Brasil dá lição de democracia ao mundo, afirma Henrique Fontana

Em entrevista ao Café PT, secretário-geral do partido critica projeto de anistia, denuncia ameaça à democracia e defende mobilização popular e regulação das redes sociais

Anderson Barbosa

Secretário Nacional Geral do Partido dos Trabalhadores e das Trabalhadoras (PT), Henrique Fontana, em entrevista na TvPT

O secretário Nacional Geral do Partido dos Trabalhadores e das Trabalhadoras (PT), Henrique Fontana, classificou como “gravíssima” a aprovação da urgência do projeto de anistia aos envolvidos na tentativa de golpe de Estado. Em entrevista ao Café PT nesta sexta-feira (19), Fontana alertou para o que considera um movimento coordenado para apagar os crimes cometidos por Bolsonaro e seus comparsas.

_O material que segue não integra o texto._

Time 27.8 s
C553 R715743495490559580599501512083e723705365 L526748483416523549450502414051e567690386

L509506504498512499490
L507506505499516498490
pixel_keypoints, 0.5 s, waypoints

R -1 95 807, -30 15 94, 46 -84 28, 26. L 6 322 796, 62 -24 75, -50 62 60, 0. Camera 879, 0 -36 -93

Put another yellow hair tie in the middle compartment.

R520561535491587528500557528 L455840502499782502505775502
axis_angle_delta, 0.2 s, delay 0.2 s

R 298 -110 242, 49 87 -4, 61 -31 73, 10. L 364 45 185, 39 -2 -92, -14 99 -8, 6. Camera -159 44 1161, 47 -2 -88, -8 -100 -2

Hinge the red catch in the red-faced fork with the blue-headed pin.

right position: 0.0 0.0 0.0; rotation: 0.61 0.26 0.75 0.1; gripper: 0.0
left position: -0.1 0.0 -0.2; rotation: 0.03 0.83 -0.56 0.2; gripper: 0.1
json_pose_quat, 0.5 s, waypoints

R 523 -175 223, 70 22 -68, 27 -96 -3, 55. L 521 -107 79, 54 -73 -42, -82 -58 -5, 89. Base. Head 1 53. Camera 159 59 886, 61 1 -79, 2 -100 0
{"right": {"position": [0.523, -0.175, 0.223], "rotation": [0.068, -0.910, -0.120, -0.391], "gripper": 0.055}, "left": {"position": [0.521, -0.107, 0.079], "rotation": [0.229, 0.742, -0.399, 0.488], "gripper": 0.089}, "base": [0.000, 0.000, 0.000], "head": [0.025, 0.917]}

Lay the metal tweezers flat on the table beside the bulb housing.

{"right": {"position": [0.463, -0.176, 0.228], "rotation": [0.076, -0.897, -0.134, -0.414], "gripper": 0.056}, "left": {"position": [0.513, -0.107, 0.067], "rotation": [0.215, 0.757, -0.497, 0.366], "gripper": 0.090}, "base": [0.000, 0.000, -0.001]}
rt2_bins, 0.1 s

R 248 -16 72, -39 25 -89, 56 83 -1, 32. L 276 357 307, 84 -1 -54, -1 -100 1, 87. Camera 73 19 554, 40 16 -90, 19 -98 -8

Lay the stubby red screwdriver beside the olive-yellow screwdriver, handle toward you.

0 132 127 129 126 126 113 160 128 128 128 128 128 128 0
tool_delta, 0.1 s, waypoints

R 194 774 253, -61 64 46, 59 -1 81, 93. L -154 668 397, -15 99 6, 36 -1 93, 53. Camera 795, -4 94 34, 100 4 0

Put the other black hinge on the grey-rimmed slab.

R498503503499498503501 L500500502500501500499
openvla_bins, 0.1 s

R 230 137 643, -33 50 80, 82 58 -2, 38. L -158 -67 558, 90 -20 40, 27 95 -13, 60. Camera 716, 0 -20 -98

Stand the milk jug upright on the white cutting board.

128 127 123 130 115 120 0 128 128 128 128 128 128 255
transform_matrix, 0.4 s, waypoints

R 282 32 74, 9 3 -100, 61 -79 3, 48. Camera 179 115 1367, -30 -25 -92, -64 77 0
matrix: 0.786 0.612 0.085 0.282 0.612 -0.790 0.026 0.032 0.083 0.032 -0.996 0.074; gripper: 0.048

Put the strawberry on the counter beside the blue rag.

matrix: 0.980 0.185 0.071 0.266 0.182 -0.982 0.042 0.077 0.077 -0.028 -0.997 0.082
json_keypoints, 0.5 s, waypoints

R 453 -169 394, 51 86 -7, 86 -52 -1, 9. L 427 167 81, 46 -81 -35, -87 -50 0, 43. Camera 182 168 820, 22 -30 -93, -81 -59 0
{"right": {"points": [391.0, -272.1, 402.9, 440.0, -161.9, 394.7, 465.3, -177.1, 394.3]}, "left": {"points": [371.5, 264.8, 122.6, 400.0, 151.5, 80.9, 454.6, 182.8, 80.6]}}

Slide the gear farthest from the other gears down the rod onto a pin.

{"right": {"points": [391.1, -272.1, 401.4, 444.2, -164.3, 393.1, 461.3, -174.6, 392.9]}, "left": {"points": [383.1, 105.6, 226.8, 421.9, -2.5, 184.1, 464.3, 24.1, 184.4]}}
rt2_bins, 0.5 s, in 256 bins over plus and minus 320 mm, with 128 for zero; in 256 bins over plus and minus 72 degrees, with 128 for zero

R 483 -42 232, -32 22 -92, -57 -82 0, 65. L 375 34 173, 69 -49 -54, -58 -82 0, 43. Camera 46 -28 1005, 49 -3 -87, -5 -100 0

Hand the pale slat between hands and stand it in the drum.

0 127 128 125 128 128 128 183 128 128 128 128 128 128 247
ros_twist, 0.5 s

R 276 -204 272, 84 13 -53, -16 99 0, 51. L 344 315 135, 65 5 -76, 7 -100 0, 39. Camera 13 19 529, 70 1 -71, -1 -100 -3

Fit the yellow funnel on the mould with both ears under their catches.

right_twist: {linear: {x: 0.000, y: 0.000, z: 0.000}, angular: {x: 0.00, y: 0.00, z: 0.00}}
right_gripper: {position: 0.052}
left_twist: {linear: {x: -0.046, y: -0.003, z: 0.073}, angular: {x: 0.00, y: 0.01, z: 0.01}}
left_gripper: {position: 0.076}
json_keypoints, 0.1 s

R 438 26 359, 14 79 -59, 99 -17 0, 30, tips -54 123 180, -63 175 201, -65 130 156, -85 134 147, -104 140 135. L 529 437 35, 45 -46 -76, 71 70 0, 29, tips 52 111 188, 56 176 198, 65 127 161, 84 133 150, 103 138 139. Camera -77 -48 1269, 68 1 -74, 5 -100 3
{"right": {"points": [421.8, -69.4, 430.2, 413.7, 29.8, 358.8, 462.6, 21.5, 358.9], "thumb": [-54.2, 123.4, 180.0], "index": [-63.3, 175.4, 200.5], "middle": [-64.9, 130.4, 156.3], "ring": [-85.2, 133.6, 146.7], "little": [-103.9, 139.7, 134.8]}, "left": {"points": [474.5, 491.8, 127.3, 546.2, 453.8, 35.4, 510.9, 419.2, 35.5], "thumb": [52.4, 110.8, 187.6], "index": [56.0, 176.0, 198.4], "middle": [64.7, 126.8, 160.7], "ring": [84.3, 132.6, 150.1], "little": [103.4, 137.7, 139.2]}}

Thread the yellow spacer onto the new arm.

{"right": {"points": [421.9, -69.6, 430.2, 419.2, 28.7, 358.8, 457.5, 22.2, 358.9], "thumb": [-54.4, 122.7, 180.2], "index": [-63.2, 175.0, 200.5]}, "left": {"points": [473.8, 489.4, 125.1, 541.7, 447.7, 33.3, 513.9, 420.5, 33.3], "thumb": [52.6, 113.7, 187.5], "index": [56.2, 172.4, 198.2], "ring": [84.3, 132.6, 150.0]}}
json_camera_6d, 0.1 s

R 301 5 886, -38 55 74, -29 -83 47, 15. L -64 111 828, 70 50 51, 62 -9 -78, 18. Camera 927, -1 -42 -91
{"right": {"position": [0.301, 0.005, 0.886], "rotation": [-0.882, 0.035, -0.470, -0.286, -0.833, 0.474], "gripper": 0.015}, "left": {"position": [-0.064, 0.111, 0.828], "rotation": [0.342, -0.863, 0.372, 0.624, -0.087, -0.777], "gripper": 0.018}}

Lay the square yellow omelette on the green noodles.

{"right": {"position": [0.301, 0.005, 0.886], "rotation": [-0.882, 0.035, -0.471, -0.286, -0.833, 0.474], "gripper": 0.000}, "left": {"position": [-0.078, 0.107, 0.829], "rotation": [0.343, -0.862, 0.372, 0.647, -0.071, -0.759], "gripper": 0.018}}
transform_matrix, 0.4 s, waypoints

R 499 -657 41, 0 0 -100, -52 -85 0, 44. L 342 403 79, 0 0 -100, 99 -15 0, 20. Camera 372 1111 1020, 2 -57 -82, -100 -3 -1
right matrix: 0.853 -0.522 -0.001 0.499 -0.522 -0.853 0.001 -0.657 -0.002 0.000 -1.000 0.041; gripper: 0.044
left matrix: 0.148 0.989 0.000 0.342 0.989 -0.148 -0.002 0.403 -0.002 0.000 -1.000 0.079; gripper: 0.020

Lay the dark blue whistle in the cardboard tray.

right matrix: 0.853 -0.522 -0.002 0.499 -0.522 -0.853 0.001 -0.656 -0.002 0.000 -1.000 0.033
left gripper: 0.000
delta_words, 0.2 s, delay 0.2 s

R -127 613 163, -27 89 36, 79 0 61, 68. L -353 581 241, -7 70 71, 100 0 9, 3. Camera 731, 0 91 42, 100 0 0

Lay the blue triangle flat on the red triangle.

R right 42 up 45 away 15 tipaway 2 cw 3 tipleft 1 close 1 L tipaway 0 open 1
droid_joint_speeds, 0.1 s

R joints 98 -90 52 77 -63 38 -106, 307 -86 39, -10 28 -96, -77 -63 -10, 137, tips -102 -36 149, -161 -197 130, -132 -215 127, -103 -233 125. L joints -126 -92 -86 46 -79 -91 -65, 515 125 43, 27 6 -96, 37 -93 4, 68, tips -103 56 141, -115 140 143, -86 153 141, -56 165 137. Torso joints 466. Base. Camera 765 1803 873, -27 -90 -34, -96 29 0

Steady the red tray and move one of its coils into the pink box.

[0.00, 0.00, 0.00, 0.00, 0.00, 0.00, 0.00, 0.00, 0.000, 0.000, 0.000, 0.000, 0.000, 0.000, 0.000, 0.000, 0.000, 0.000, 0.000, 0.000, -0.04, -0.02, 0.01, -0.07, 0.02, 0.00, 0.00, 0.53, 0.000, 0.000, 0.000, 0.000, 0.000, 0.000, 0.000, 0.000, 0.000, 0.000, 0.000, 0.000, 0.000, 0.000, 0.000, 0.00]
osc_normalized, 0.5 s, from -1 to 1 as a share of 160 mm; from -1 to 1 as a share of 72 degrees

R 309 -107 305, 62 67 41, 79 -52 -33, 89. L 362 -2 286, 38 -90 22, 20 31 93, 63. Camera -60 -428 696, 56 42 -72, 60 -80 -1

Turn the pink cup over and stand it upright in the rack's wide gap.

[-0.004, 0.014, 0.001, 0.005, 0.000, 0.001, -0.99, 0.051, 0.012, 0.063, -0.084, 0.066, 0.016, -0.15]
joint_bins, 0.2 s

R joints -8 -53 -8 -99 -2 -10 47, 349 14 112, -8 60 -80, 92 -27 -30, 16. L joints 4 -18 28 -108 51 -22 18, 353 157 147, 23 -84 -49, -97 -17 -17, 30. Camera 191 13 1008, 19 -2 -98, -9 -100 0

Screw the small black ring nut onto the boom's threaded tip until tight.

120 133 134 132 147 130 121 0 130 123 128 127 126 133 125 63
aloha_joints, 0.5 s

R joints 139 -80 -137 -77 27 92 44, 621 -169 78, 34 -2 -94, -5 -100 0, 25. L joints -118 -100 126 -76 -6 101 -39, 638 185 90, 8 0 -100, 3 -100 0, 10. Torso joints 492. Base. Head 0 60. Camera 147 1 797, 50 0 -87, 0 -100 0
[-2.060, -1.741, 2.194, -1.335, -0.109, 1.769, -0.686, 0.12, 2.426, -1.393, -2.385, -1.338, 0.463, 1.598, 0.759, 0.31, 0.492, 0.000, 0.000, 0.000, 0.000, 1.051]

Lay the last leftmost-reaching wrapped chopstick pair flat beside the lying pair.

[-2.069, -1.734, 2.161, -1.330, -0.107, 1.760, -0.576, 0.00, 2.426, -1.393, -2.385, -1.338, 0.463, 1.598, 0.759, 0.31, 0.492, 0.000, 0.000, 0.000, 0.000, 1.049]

“Quando o julgamento consolida 27 anos de cadeia para o Bolsonaro, uma semana depois o presidente da Câmara pauta a urgência da anistia. Essa votação não significa que vamos vivenciar um cenário de perdão. Se a anistia ocorresse, teríamos um retrocesso histórico na democracia brasileira”, afirmou.

Fontana ressaltou que a condenação dos réus pelo Supremo Tribunal Federal (STF) é uma resposta fundamental para garantir o funcionamento da democracia.

“Se queremos um país com regras justas, onde quem tem mais votos governa, não podemos permitir anistia a uma organização criminosa que tentou reinstalar uma ditadura”, disse.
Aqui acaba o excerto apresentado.